| Consensus | Consensus Range | Actual | Previous | Revised | |
|---|---|---|---|---|---|
| Private Payrolls - M/M | 75,000 | 20,000 to 130,000 | 104,000 | -33,000 | -23,000 |
Highlights
The ADP national employment report shows 104,000 jobs added to private payrolls in July after a downward revision to just 23,000 jobs shed in June (previously -33,000). The July increase beats the consensus of up 75,000 in the Econoday survey of forecasters. By sector, there was increased hiring within both service-providing industries as well as goods-producers.
Annual wage growth remained robust up 4.4 percent compared to July 2024.
Service-providers' payrolls are up 74,000 in July. Goods-producers' payrolls are up 31,000 in July.
Payrolls are up only for all establishments in July. Small firms (1-49 employees) added 12,000 jobs, medium firms (50-499) +46,000, and large firms (500+) also +46,000.
The ADP pay insights report noted that the median annual increase for pay for job-stayers is up 4.4 percent from July 2024. For job-changers, the July year-over-year increase is 7 percent. This is up from 6.8 percent in June.
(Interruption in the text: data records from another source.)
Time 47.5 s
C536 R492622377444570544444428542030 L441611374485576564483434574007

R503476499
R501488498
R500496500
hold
Market Consensus Before Announcement
Definition
Description
The employment statistics also provide insight on wage trends, and wage inflation is high on the list of enemies for the Federal Reserve. Fed officials constantly monitor this data watching for even the smallest signs of potential inflationary pressures, even when economic conditions are soggy. If inflation is under control, it is easier for the Fed to maintain a more accommodative monetary policy. If inflation is a problem, the Fed is limited in providing economic stimulus.
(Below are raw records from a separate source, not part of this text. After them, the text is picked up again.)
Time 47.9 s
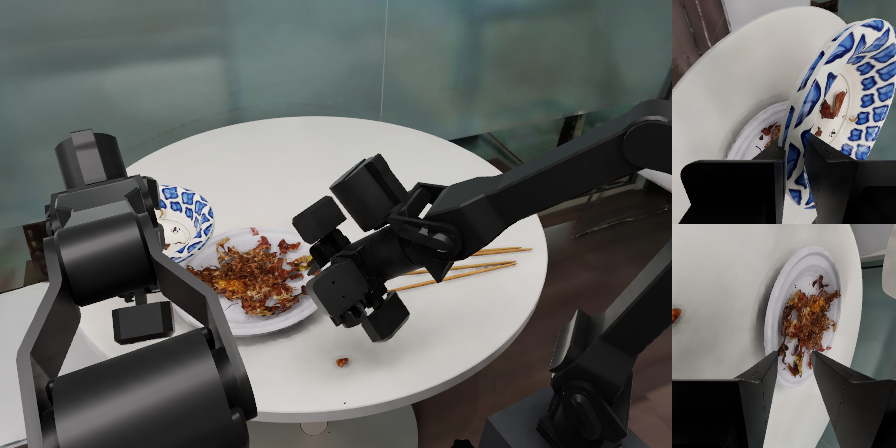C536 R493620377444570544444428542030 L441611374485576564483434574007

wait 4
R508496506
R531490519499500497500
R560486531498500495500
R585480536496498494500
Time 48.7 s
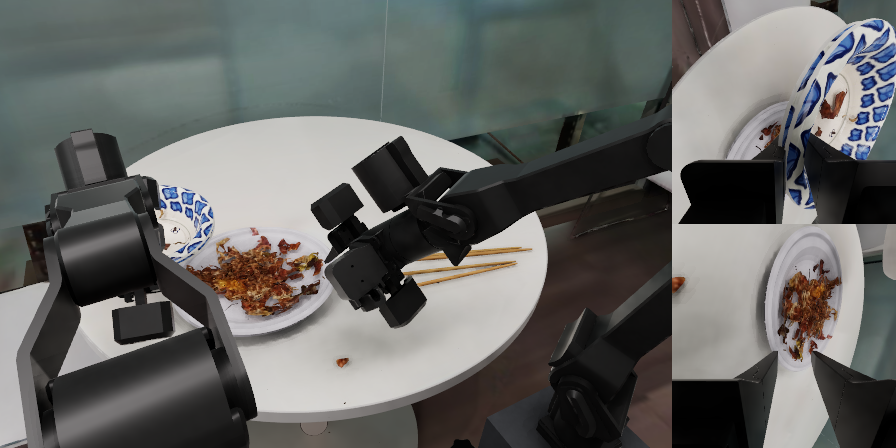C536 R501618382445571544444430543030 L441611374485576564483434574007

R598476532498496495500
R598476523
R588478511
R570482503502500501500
By tracking jobs, investors can sense the degree of tightness in the job market. If wage inflation threatens, it's a good bet that interest rates will rise; bond and stock prices will fall. No doubt that the only investors in a good mood will be the ones who watched the employment report and adjusted their portfolios to anticipate these events. In contrast, when job growth is slow or negative, then interest rates are likely to decline - boosting up bond and stock prices in the process.